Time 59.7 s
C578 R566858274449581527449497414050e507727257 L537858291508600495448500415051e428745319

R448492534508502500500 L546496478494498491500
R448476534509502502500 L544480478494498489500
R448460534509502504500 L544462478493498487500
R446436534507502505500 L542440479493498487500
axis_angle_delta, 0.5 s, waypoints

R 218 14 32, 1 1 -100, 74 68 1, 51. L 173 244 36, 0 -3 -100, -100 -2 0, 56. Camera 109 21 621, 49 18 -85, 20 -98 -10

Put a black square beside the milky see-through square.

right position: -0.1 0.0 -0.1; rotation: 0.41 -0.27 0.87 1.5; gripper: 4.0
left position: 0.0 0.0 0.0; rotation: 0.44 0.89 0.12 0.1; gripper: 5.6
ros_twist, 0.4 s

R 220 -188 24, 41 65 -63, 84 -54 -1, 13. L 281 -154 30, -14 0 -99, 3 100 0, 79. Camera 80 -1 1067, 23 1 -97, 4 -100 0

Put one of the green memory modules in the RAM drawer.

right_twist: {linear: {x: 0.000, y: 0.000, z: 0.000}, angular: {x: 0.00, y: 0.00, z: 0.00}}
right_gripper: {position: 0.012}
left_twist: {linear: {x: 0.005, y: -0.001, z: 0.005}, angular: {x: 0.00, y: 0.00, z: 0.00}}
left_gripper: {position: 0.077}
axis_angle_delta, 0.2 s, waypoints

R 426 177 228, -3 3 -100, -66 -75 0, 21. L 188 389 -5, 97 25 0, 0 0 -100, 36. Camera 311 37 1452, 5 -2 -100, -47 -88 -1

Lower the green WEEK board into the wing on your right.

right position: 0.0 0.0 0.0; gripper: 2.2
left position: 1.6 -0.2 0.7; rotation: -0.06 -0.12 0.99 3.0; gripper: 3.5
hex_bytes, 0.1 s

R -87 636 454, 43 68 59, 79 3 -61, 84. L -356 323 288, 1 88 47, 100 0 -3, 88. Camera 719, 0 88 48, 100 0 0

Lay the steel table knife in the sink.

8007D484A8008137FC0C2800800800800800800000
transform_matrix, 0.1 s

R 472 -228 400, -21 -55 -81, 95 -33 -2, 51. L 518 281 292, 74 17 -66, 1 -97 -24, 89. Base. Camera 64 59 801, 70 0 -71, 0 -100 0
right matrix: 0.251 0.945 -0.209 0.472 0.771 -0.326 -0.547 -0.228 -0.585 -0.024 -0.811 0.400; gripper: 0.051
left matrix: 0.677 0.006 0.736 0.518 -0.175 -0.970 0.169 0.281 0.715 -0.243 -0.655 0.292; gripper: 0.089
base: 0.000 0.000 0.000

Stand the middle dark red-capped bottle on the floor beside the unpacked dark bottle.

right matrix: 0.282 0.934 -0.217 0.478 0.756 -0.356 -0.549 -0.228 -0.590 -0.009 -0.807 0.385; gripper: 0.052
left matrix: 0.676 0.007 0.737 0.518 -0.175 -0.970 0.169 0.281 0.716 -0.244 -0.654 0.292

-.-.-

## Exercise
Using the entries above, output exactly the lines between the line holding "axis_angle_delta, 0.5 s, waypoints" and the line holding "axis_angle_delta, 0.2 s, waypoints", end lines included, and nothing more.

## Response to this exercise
axis_angle_delta, 0.5 s, waypoints

R 218 14 32, 1 1 -100, 74 68 1, 51. L 173 244 36, 0 -3 -100, -100 -2 0, 56. Camera 109 21 621, 49 18 -85, 20 -98 -10

Put a black square beside the milky see-through square.

right position: -0.1 0.0 -0.1; rotation: 0.41 -0.27 0.87 1.5; gripper: 4.0
left position: 0.0 0.0 0.0; rotation: 0.44 0.89 0.12 0.1; gripper: 5.6
ros_twist, 0.4 s

R 220 -188 24, 41 65 -63, 84 -54 -1, 13. L 281 -154 30, -14 0 -99, 3 100 0, 79. Camera 80 -1 1067, 23 1 -97, 4 -100 0

Put one of the green memory modules in the RAM drawer.

right_twist: {linear: {x: 0.000, y: 0.000, z: 0.000}, angular: {x: 0.00, y: 0.00, z: 0.00}}
right_gripper: {position: 0.012}
left_twist: {linear: {x: 0.005, y: -0.001, z: 0.005}, angular: {x: 0.00, y: 0.00, z: 0.00}}
left_gripper: {position: 0.077}
axis_angle_delta, 0.2 s, waypoints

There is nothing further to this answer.